Marc Augé, Une ethnologie de soi. Le temps sans âge, Seuil, p. 45.
Séparées à la naissance, ces jumelles se retrouvèrent à l’âge de 40 ans grâce à un dossier conservé par les services sociaux. Et là, grande émotion, si elles ne se ressemblaient en rien au physique, elles se découvrirent avec stupeur un goût commun pour la musique, les voyages et le cinéma !

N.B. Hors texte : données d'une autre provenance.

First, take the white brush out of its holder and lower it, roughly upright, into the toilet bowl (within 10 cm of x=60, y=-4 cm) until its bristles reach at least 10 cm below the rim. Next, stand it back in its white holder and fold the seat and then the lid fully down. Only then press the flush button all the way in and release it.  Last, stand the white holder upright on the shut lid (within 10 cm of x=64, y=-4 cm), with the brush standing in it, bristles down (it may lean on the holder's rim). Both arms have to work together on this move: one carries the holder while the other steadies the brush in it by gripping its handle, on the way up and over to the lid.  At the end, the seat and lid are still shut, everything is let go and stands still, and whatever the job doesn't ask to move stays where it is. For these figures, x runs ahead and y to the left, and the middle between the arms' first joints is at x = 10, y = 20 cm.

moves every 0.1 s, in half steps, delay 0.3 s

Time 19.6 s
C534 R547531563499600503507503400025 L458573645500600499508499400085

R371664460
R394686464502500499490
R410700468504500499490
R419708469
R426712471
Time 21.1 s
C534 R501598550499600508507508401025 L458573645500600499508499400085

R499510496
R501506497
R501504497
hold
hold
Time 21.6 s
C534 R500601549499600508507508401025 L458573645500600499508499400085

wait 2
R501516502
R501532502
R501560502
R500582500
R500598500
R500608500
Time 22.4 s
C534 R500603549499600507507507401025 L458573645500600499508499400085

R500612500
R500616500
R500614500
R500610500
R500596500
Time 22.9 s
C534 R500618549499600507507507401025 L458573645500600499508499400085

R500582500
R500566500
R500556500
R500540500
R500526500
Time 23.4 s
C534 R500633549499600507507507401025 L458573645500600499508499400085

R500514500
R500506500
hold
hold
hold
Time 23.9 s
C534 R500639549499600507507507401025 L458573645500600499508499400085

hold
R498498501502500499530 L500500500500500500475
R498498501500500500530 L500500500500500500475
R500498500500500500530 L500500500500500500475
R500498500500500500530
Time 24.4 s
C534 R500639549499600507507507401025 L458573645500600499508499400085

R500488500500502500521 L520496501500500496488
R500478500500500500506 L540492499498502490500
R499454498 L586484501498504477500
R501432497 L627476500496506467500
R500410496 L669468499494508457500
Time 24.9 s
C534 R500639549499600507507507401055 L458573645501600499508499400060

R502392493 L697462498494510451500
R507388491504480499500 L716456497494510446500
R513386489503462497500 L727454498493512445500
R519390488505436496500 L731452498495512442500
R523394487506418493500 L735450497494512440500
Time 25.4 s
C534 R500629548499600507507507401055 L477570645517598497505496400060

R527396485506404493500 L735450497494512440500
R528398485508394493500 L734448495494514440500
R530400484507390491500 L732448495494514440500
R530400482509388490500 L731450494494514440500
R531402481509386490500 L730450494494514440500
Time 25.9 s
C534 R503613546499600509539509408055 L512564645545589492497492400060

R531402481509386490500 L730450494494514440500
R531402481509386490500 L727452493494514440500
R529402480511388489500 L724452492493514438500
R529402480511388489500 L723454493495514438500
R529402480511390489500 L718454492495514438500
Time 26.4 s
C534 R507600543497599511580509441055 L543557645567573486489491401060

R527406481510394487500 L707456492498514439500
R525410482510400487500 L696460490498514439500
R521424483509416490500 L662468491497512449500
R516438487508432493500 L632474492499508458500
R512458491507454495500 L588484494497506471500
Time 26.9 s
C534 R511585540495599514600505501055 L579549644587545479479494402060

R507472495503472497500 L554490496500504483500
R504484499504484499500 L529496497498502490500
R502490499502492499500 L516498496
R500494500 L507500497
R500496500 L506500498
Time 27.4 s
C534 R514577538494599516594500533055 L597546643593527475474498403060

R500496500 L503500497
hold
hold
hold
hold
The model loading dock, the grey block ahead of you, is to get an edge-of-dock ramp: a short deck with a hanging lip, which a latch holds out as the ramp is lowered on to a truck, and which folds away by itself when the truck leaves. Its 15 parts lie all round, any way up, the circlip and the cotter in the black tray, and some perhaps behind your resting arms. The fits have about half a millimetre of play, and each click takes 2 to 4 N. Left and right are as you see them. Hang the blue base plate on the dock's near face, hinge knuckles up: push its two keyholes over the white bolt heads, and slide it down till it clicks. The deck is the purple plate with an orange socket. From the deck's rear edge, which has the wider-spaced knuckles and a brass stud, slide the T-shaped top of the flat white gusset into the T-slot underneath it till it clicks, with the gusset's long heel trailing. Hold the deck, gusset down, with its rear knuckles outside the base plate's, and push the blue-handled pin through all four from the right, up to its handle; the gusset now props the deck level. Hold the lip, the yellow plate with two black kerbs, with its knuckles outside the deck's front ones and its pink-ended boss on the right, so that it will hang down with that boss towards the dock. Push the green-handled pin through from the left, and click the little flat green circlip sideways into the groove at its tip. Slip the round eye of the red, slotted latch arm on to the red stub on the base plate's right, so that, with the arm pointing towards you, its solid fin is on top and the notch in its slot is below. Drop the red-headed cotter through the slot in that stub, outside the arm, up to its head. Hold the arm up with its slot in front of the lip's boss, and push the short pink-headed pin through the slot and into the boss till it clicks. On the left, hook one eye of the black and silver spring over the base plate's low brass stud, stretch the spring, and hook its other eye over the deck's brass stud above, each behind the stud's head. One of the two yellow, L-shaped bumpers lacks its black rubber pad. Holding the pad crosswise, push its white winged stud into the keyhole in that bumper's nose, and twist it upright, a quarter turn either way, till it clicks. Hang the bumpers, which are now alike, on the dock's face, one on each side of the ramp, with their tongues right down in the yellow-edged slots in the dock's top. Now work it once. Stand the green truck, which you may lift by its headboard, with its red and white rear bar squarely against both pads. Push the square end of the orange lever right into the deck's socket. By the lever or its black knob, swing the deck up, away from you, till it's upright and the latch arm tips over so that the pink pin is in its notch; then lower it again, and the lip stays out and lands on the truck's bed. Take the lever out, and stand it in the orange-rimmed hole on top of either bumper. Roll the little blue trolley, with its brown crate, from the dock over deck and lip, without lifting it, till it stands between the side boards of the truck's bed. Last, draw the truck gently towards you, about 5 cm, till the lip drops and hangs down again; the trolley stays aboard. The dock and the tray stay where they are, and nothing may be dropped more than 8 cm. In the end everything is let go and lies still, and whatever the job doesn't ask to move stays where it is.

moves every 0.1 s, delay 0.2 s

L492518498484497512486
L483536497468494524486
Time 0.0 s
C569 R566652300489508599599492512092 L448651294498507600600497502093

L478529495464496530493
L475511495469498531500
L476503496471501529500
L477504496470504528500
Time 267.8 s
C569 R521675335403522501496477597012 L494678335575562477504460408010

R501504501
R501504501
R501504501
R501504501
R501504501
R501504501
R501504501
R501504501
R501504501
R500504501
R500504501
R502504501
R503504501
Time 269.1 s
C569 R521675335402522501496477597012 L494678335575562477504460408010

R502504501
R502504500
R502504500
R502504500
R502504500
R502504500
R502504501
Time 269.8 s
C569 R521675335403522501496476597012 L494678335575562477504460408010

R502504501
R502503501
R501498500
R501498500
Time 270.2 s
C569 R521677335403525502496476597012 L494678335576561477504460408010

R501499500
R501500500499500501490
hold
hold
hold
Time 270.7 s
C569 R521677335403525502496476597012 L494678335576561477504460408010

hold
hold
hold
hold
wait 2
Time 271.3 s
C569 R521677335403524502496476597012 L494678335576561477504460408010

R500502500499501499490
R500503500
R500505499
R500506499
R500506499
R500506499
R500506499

Éric Chevillard, « vendredi 29 avril 2016 », L’autofictif. 🔗
« Soyons persuadés, écrivait Flaubert à Louise Colet, que le bonheur est un mythe inventé par le Diable pour nous désespérer. » Je suis davantage persuadé – et les romans de Michel Houellebecq, auteur aussi lucide que l’était Flaubert, renforcent mon sentiment – que la plus maligne invention du Diable reste le plaisir pour en avoir fait le programme essentiel de notre déréliction. J’y ai sacrifié du temps, j’ai essayé d’y mettre un tantinet de talent – et même d’atteindre d’honorables performances : « Ah ! votre os matinal ! », me complimentait jadis une amie – et, finalement, j’ai toujours oscillé de l’obsession à l’écœurement. Comme l’époque occupée à miner le vieil idéal ascétique m’y autorisait et, même, m’y incitait, j’ai expérimenté certaines formes de jouissance et je me suis rendu à l’évidence : rechercher le plaisir est un travail comme un autre qui oblige à des fréquentations sociales peu ragoûtantes – combien de fois quand tel ou tel type, telle ou telle bonne femme, rencontrés un soir de débauche me saluent quelque temps plus tard, ai-je l’impression d’avoir affaire à des « collègues ». « Quand je viens ici, me confiait cette habituée d’un club libertin, c’est pour jouir sous les caresses d’hommes et de femmes dont l’existence m’indiffère. » Quant à moi, n’était le petit coma qui vient après l’amour, cet état qu’Épicure entend peut-être par ataraxie et qui « consiste pour le corps à ne pas souffrir et pour l’âme à être sans trouble », n’était, donc, cette douce parenthèse dans le vide, et sans être le moins du monde bégueule, j’ai fini par me résoudre à l’idée que le plaisir pris dans les choses du sexe, aussi réel soit-il, est encore une de ces impasses qui me ramènent à l’ennui. Voilà pourquoi je ne laisse pas de sourire quand je lis sous la plume d’un graphomane actuel – encore un collègue, d’ailleurs – de très candides et surtout de très théoriques exhortations à je ne sais quelles pratiques « raffinée » et « volcanique » des sens ou autre « libertinage solaire ». Faut-il tout ignorer du plaisir pour ainsi le magnifier…
Frédéric Schiffter, Sur le blabla et le chichi des philosophes, P.U.F., pp. 24-25.